Eine Szene, die allen im Gedächtnis geblieben war und im Team schon mehrfach für Neckerei und Heiterkeit gesorgt hatte.

Heute dagegen war Natascha überhaupt nicht gut drauf. »Sorry, Leute, mir ist schlecht.« Ohne eine Antwort der Kollegen abzuwarten, eilte sie aus dem Zimmer zur Damentoilette, in die sie ihr Frühstück entleerte.

»Am besten fährst du wieder heim und legst dich ins Bett!«, kommentierte Alois Schön die Leichenblässe seiner neuen Stellvertreterin nach ihrer Rückkehr. »Martin, bringst du die Kollegin bitte nach Hause?«

»Gehd gloar, Chef«, erwiderte der Franke, ehe er mit Natascha den Raum verließ.

Es dauerte viele Minuten, bis im Kindergarten sämtliche Tränen getrocknet und den beiden Jungen die Verwerflichkeit ihres Handelns bewusst gemacht worden war. Vor allem der Fünfjährige zeigte sich uneinsichtig. Schließlich hatten ihm Mama und Papa eingebläut, er müsse seine kleine Schwester beschützen. Und deshalb wollte er nicht einsehen, dass er etwas Falsches getan hatte.

Im Gegensatz zu den Erzieherinnen, die auf Anhieb erkannten, dass ihnen ein schwerer Fehler unterlaufen war. Weshalb die Leiterin sofort die 110 anrief, während ihre Kolleginnen versuchten, die Eltern der Zöglinge zu erreichen.

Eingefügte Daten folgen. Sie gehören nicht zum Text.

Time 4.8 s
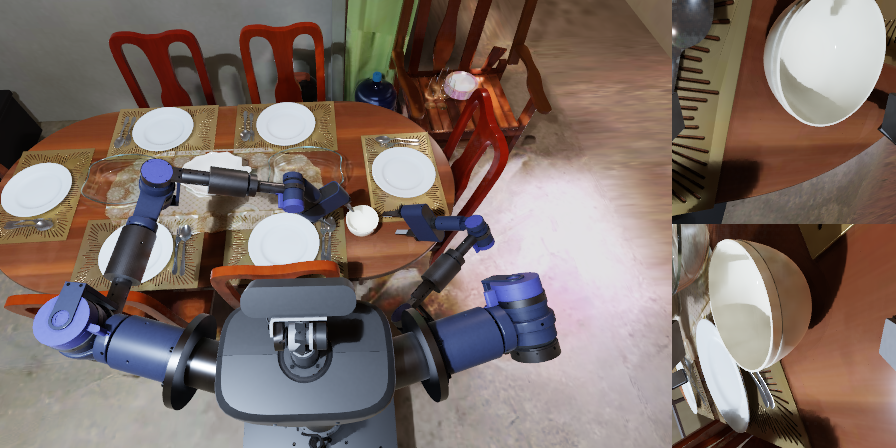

Die Dame vom Notruf informierte nicht nur die örtliche Wache, sondern ebenso Alois Schön und die Spurensicherung. Denn in München kümmert sich die Mordkommission auch um Menschenraub und Erpressung. »Delikte an Leib und Leben«, ist die offizielle Bezeichnung der zuständigen Dezernate.

Natürlich hatte das silbergrüne Polizeiauto das Interesse der Kinder geweckt. Ein Junge hatte sich sogar von der Hand der Großmutter losgerissen, um seinen Freunden von der Ankunft der Polizei zu berichten. Und als der Polizist den Gruppenraum betrat und sämtliche Fragen bis hin zur PS-Zahl seines Wagens ausführlich beantwortete, waren alle zufrieden. Die Kriminaltechniker konnten in Ruhe im Garten arbeiten, das Eintreffen der Beamten in Zivil wurde nicht bemerkt.

»Der Täter hat den Zaun mit einer Drahtschere von oben bis unten durchgeschnitten und zur Seite gebogen«, erhielt Alois Schön gleich zur Begrüßung eine Schilderung des mutmaßlichen Tathergangs. »Danach hat er sich vermutlich zum Baum geschlichen, die Kleine auf den Arm genommen und leise einen Abgang gemacht. Die Fußspuren im Gras deuten darauf hin, dass er sehr vorsichtig und auf Zehenspitzen gegangen ist.«

»Könnt ihr die Art der Schuhe bestimmen oder die Schuhgröße?«

»Tut mir leid, Alois. Das Einzige, bei dem wir sicher sind, ist, dass nur eine Person die Wiese betreten hat. Was jedoch nichts zu bedeuten hat.«

»Stimmt.« Alois Schöns Blick glitt über das unbebaute Grundstück, das an den Kindergarten grenzte. Die letzte Parzelle in einer Seitenstraße, die als Sackgasse in einer Wendehufe endete. »Ein Komplize könnte im Auto gewartet haben.«

Zu Fuß dagegen konnte der Täter durch den schmalen Weg und das dahinter liegende Wohnviertel geflüchtet sein.

Der Leiter der Mordkommission sah den Kollegen von der Spurensicherung an. »Wie sieht’s mit DNS aus?«

»Bis jetzt Fehlanzeige, weder am Bollerwagen noch am Zaun. Ein paar Fasern von der Wolldecke, aber die bringen uns kaum weiter«, stellte der Spezialist fest.

»Warum hat das Mädchen nicht geschrien?«, wollte Julia wissen.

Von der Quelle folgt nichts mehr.